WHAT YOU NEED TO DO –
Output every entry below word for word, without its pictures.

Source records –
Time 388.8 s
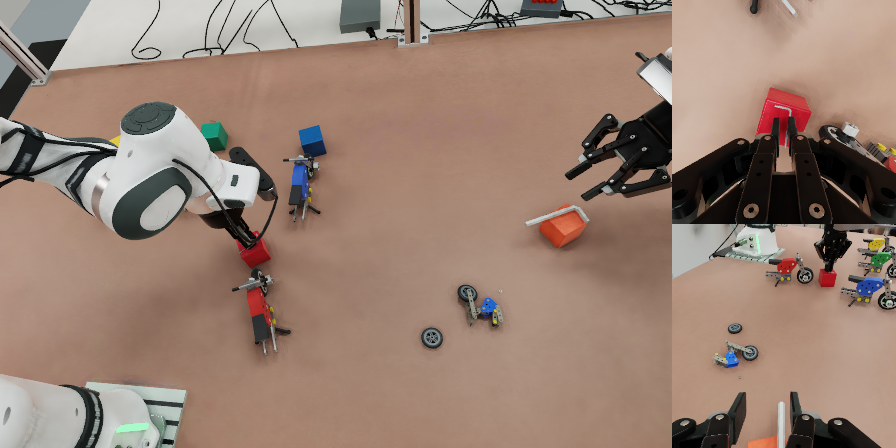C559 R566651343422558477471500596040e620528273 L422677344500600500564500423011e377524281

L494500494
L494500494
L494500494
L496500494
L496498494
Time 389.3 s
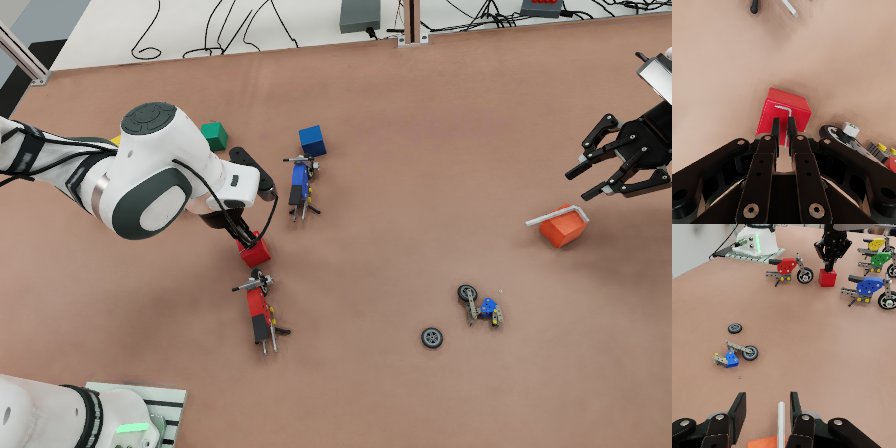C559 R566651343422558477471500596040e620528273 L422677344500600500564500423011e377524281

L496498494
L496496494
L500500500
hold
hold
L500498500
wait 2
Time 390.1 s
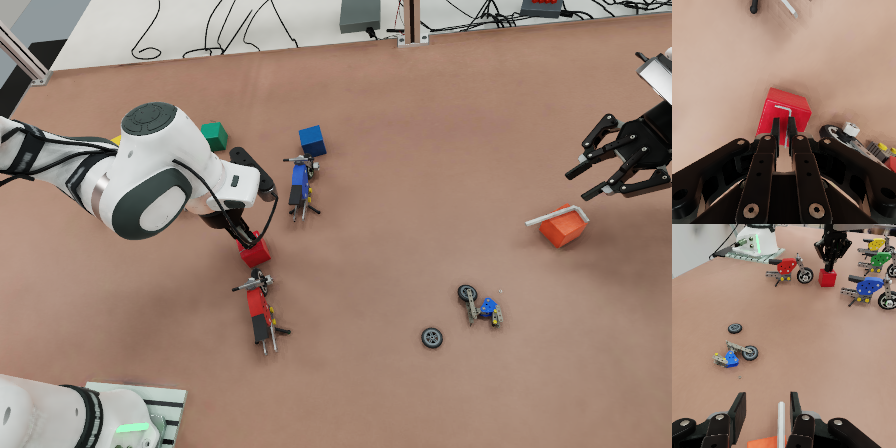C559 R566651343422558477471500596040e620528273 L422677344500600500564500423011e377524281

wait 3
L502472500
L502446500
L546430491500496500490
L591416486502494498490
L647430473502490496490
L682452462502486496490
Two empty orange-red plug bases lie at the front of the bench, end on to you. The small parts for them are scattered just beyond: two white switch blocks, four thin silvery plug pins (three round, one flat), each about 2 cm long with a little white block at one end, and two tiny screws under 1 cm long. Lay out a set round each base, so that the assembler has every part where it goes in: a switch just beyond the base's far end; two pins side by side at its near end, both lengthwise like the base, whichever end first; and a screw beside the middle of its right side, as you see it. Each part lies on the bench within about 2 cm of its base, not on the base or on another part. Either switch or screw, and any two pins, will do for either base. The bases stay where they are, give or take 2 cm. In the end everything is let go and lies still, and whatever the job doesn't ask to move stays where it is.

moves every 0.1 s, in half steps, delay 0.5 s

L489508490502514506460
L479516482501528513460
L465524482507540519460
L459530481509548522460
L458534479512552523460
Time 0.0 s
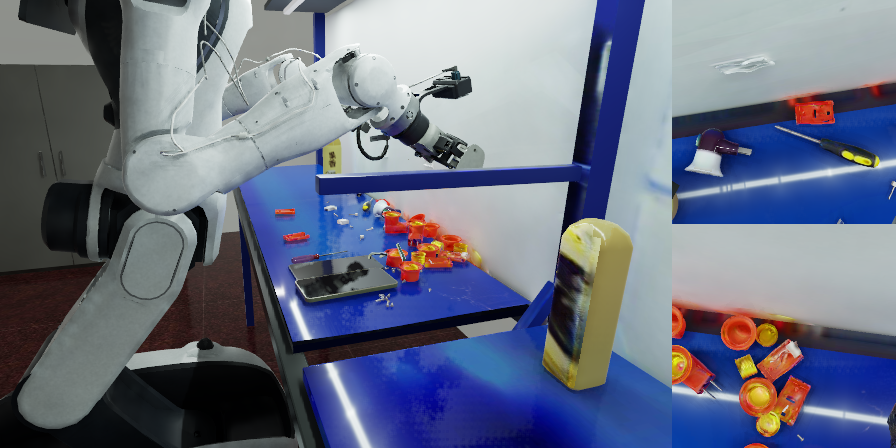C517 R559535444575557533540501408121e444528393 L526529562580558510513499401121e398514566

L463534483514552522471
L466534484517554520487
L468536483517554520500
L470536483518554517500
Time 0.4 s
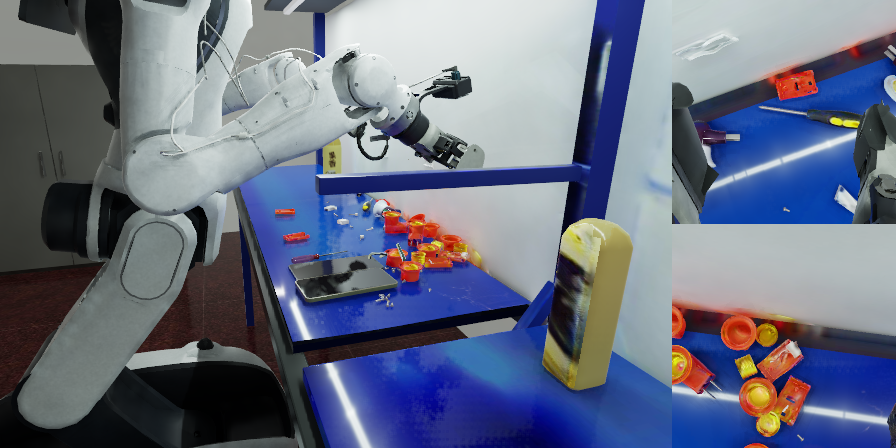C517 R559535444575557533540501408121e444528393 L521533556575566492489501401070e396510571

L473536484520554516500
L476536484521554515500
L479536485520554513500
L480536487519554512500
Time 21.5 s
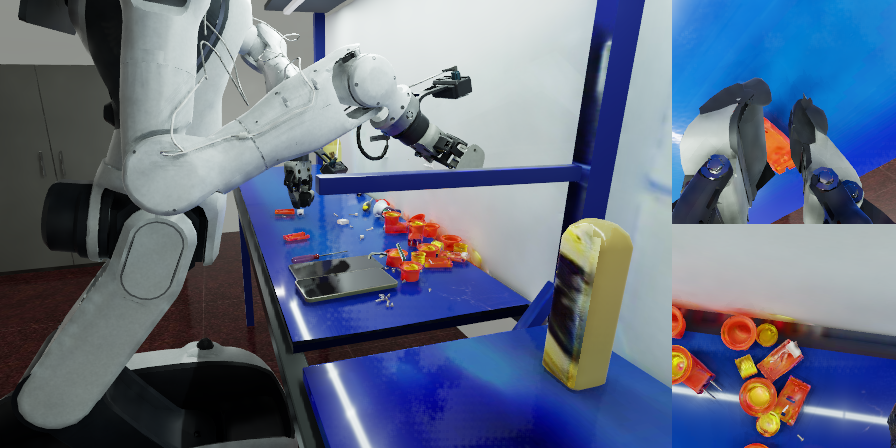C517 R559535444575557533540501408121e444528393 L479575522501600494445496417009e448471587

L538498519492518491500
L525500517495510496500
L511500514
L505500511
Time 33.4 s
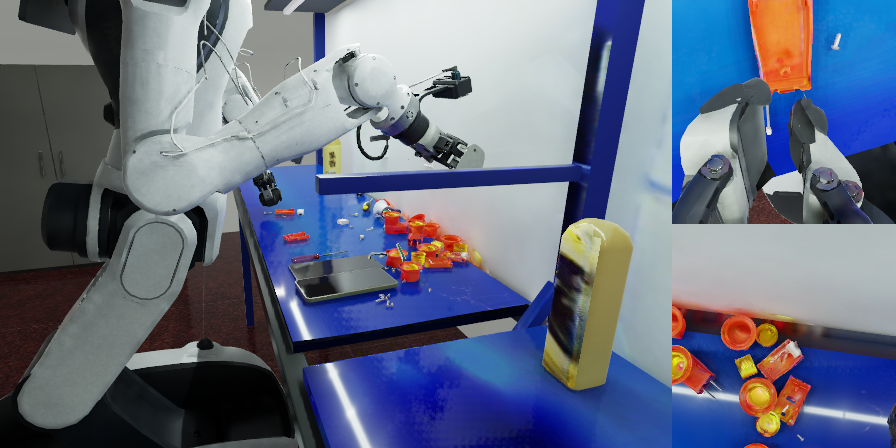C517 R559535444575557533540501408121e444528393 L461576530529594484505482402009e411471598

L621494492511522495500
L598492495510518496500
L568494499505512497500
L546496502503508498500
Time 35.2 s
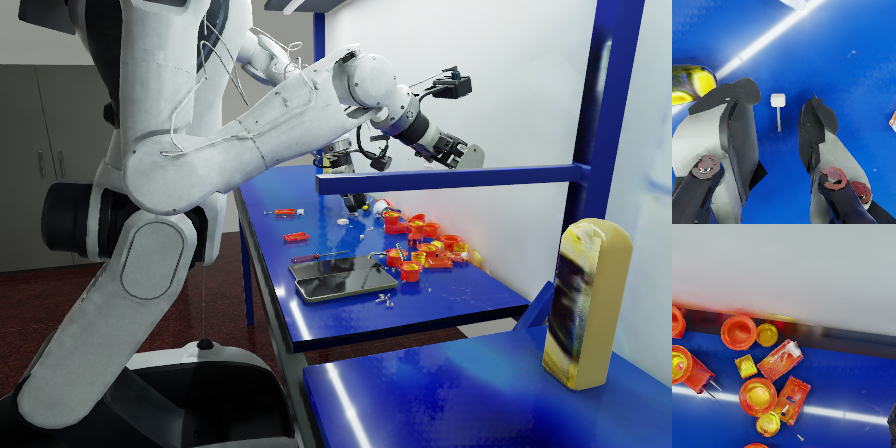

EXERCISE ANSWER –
Time 388.8 s
C559 R566651343422558477471500596040e620528273 L422677344500600500564500423011e377524281

L494500494
L494500494
L494500494
L496500494
L496498494
Time 389.3 s
C559 R566651343422558477471500596040e620528273 L422677344500600500564500423011e377524281

L496498494
L496496494
L500500500
hold
hold
L500498500
wait 2
Time 390.1 s
C559 R566651343422558477471500596040e620528273 L422677344500600500564500423011e377524281

wait 3
L502472500
L502446500
L546430491500496500490
L591416486502494498490
L647430473502490496490
L682452462502486496490
Two empty orange-red plug bases lie at the front of the bench, end on to you. The small parts for them are scattered just beyond: two white switch blocks, four thin silvery plug pins (three round, one flat), each about 2 cm long with a little white block at one end, and two tiny screws under 1 cm long. Lay out a set round each base, so that the assembler has every part where it goes in: a switch just beyond the base's far end; two pins side by side at its near end, both lengthwise like the base, whichever end first; and a screw beside the middle of its right side, as you see it. Each part lies on the bench within about 2 cm of its base, not on the base or on another part. Either switch or screw, and any two pins, will do for either base. The bases stay where they are, give or take 2 cm. In the end everything is let go and lies still, and whatever the job doesn't ask to move stays where it is.

moves every 0.1 s, in half steps, delay 0.5 s

L489508490502514506460
L479516482501528513460
L465524482507540519460
L459530481509548522460
L458534479512552523460
Time 0.0 s
C517 R559535444575557533540501408121e444528393 L526529562580558510513499401121e398514566

L463534483514552522471
L466534484517554520487
L468536483517554520500
L470536483518554517500
Time 0.4 s
C517 R559535444575557533540501408121e444528393 L521533556575566492489501401070e396510571

L473536484520554516500
L476536484521554515500
L479536485520554513500
L480536487519554512500
Time 21.5 s
C517 R559535444575557533540501408121e444528393 L479575522501600494445496417009e448471587

L538498519492518491500
L525500517495510496500
L511500514
L505500511
Time 33.4 s
C517 R559535444575557533540501408121e444528393 L461576530529594484505482402009e411471598

L621494492511522495500
L598492495510518496500
L568494499505512497500
L546496502503508498500
Time 35.2 s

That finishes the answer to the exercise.